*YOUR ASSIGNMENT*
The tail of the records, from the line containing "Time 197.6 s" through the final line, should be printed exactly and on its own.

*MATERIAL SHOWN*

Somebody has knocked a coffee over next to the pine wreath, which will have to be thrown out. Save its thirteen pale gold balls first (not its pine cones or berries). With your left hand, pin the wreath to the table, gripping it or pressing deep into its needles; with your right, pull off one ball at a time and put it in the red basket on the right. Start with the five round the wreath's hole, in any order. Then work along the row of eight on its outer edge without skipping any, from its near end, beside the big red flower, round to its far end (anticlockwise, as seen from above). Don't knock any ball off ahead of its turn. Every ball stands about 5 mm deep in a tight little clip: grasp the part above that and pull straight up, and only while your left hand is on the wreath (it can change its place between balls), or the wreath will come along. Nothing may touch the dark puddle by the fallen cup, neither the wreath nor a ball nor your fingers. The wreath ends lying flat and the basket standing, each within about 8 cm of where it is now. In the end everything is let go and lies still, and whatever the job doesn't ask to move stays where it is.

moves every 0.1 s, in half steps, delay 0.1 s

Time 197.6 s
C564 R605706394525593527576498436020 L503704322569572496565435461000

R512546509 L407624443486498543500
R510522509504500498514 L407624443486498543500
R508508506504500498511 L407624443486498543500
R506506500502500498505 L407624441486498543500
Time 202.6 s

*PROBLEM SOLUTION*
Time 197.6 s
C564 R605706394525593527576498436020 L503704322569572496565435461000

R512546509 L407624443486498543500
R510522509504500498514 L407624443486498543500
R508508506504500498511 L407624443486498543500
R506506500502500498505 L407624441486498543500
Time 202.6 s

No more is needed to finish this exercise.